Dutch climate scientist Geert Jan van Oldenborgh dies at 59

THE HAGUE, Netherlands (AP) — Respected Dutch climate scientist Geert Jan van Oldenborgh, co-founder of a group that rapidly analyzes the possible effects of climate change on extreme weather events, has died at age 59, the Royal Netherlands Meteorological Institute said Thursday.

Van Oldenborgh’s pioneering work with the World Weather Attribution network led to his recognition last month, along with co-founder Friederike Otto, as one of Time magazine’s 100 most influential people of 2021.

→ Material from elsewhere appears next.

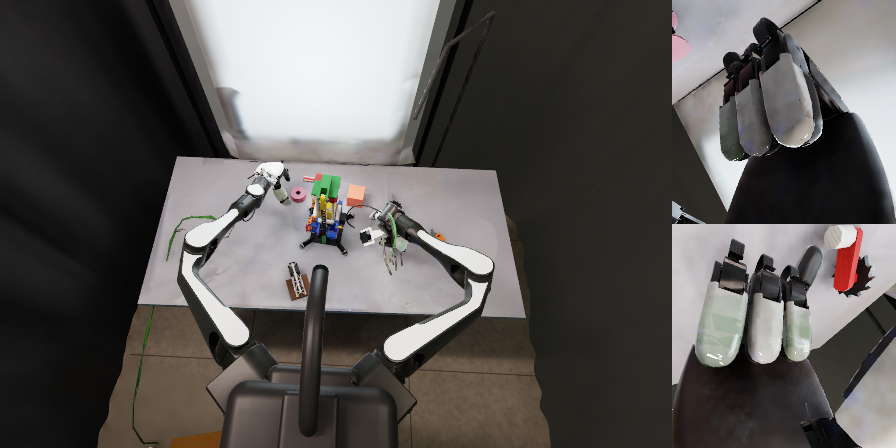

The magazine lauded them for building a global team of researchers capable of swiftly analyzing data around extreme weather.

Van Oldenborgh continued his work after being diagnosed eight years ago with Kahler’s disease, or multiple myeloma, a type of blood cancer. He died Tuesday, the Dutch meteorological institute said.

Over the summer the team concluded that the devastating heatwave in the American Pacific Northwest was “virtually impossible without human-caused climate change.” The attribution network also said that the extreme rainfall which triggered flooding that left a trail of death and destruction through parts of Germany and Belgium in July was “made more likely by climate change.”

Van Oldenborgh, who studied physics at Leiden University, joined the Dutch meteorological institute in 1996, where he studied the predictability of the Pacific region’s El Nino weather pattern. As part of his work with the Dutch institute, he also contributed to reports by the United Nations’ Intergovernmental Panel on Climate Change.

In the early 2000s, he created a platform he called “Climate Explorer” to analyze climate data.

“He did so single-handedly and with little funding; it remains one of the most useful tools for accessing and analyzing climate data available to the world,” his colleagues at the World Weather Attribution network said in a statement on the group’s website. “His desire to share everything he made, and for science, data and tools to be open, advanced climate science and meant that results were more easily accessible for the general public.”

The group said than Van Oldenborgh’s “honesty, kindness and morality shone through his life and work, leaving fellow scientists, students and friends mourning his loss but grateful for having known and worked with him. His legacy will be immense.”

Van Oldenborgh is survived by his wife and three sons. The family was planning a private funeral.